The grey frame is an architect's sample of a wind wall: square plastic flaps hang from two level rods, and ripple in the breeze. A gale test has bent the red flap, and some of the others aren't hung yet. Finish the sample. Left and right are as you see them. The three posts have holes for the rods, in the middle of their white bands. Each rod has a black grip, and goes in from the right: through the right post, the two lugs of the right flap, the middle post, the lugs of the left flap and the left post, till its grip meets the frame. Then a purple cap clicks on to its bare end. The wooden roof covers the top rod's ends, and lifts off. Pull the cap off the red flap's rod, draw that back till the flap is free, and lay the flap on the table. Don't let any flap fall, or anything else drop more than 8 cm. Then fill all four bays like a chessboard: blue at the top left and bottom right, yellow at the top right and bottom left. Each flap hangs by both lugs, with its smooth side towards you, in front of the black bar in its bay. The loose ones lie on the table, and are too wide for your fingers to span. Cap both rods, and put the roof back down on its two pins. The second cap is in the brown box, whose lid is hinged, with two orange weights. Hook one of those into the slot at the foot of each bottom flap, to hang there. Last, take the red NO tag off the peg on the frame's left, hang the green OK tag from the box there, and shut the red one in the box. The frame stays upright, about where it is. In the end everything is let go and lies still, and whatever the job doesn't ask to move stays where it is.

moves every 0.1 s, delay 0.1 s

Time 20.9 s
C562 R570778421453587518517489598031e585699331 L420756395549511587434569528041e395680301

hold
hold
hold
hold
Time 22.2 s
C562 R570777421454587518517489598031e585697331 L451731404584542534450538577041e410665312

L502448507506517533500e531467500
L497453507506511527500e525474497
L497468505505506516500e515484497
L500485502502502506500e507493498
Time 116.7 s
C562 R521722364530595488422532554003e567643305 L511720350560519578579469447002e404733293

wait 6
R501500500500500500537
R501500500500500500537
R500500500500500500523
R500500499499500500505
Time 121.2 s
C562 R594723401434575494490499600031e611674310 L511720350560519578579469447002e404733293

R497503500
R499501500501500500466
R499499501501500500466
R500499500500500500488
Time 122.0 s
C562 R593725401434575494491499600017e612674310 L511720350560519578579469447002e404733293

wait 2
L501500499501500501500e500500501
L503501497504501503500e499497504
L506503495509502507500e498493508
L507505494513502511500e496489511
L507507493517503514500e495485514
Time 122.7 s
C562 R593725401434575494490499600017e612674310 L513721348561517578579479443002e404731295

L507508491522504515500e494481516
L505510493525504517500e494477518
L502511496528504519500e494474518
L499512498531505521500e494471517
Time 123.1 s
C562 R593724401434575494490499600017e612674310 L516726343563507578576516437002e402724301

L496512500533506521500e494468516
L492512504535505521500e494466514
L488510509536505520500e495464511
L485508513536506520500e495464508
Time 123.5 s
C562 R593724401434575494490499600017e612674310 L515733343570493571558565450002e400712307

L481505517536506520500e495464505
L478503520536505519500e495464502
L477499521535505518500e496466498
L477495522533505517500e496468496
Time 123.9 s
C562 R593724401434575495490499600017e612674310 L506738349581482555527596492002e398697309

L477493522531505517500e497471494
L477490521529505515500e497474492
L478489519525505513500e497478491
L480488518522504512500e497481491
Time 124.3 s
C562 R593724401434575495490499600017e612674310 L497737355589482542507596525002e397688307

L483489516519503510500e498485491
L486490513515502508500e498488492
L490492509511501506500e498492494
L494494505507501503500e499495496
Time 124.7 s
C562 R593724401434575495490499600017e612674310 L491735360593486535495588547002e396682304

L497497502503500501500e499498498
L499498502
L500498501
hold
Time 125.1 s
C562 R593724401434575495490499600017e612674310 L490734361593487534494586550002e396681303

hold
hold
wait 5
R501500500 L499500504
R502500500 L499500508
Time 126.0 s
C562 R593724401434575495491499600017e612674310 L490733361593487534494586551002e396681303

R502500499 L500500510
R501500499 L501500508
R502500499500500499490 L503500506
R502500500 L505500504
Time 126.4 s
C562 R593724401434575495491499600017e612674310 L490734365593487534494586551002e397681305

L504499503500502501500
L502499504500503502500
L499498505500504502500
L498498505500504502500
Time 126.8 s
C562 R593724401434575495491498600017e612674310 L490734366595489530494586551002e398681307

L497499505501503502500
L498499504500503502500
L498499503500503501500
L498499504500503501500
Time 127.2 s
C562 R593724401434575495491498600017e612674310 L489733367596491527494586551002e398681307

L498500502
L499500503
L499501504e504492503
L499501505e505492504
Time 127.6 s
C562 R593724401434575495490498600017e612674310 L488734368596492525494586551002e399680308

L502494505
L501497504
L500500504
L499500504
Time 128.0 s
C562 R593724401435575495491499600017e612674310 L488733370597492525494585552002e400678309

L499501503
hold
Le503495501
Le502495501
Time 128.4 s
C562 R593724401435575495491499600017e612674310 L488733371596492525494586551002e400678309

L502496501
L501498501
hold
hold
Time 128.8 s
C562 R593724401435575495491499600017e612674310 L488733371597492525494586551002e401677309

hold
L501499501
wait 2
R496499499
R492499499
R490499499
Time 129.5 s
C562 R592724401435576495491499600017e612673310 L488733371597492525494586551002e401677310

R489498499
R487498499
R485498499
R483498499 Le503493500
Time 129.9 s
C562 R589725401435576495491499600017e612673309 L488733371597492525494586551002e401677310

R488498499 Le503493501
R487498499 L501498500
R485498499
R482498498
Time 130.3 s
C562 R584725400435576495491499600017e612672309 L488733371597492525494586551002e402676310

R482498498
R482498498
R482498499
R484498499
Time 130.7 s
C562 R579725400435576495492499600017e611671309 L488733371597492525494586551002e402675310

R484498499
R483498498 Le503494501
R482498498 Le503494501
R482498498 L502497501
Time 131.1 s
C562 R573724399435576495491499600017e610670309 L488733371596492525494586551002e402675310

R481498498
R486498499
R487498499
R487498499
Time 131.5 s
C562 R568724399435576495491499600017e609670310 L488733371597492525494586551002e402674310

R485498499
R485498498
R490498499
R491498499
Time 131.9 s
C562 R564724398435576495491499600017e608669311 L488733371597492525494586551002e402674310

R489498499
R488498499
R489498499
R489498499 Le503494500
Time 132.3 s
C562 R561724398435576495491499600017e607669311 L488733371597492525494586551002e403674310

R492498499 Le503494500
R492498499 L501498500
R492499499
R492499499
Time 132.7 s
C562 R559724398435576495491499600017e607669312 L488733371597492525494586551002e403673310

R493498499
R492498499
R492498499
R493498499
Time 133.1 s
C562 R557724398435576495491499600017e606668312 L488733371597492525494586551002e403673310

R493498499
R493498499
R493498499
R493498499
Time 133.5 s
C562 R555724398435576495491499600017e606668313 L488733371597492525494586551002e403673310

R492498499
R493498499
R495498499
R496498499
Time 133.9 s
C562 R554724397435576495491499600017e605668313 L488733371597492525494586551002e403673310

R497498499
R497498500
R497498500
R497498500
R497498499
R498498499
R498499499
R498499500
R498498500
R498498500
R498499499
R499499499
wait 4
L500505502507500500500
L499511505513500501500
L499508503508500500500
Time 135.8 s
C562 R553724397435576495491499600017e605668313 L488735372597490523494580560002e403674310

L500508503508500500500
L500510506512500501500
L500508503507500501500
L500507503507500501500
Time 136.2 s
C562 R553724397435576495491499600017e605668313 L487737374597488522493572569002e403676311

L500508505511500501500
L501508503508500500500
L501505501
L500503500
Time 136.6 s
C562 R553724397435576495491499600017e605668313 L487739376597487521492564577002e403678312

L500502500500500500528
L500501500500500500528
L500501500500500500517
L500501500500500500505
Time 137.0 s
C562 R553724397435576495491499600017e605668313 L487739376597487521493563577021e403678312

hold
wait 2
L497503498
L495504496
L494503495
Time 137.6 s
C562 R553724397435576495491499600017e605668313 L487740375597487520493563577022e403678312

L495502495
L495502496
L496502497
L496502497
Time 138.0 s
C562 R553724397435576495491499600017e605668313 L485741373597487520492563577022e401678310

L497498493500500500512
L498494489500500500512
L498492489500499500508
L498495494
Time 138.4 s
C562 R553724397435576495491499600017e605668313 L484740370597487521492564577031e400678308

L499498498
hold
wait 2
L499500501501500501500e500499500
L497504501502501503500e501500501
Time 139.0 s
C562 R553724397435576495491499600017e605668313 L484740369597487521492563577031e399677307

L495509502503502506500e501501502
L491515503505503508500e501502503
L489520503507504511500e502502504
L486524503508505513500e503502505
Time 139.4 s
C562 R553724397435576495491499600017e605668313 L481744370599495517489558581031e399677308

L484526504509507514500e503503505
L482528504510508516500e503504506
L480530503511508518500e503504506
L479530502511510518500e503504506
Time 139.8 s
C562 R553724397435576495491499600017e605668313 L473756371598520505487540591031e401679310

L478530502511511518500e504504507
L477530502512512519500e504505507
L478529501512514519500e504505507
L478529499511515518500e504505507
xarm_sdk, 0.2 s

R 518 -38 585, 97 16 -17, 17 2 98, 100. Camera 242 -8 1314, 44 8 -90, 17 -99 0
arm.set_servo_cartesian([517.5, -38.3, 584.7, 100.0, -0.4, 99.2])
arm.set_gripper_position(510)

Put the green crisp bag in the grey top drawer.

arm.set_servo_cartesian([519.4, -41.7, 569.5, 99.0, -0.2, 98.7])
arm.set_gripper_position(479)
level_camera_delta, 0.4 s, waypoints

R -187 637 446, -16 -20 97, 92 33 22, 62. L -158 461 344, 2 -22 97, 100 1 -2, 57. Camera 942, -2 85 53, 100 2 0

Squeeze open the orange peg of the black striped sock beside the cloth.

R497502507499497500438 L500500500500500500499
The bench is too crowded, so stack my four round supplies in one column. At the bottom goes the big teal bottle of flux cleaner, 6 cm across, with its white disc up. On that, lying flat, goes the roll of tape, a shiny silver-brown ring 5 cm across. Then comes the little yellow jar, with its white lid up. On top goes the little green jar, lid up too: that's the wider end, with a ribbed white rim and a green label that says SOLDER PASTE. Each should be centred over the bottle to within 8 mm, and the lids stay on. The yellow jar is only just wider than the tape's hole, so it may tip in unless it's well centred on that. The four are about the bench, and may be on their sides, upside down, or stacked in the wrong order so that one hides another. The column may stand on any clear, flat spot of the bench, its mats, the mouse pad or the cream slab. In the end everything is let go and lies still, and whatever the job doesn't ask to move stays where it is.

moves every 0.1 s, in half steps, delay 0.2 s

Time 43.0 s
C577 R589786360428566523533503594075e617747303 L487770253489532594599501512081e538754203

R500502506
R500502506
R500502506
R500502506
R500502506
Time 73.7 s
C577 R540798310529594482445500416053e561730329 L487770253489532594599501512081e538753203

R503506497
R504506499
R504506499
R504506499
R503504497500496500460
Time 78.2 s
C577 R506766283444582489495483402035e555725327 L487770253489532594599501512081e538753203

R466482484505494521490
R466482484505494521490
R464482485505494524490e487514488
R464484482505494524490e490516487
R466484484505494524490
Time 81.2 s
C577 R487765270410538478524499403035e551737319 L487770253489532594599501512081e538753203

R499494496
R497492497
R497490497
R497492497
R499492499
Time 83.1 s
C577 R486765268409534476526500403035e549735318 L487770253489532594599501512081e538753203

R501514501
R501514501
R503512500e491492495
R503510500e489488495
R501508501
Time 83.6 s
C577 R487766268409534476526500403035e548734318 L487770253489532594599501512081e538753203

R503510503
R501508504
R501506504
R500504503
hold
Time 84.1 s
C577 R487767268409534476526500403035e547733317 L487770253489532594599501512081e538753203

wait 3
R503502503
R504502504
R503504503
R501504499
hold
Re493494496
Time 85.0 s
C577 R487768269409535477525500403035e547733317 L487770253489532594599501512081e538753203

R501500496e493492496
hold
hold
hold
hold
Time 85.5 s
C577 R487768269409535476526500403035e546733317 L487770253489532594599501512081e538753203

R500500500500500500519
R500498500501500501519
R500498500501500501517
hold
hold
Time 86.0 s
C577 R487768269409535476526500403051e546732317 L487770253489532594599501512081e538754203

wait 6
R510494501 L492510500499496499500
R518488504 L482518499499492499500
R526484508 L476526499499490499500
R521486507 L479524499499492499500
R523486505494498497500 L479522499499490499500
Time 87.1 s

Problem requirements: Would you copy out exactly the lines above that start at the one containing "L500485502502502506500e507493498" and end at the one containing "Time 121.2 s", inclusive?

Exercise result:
L500485502502502506500e507493498
Time 116.7 s
C562 R521722364530595488422532554003e567643305 L511720350560519578579469447002e404733293

wait 6
R501500500500500500537
R501500500500500500537
R500500500500500500523
R500500499499500500505
Time 121.2 s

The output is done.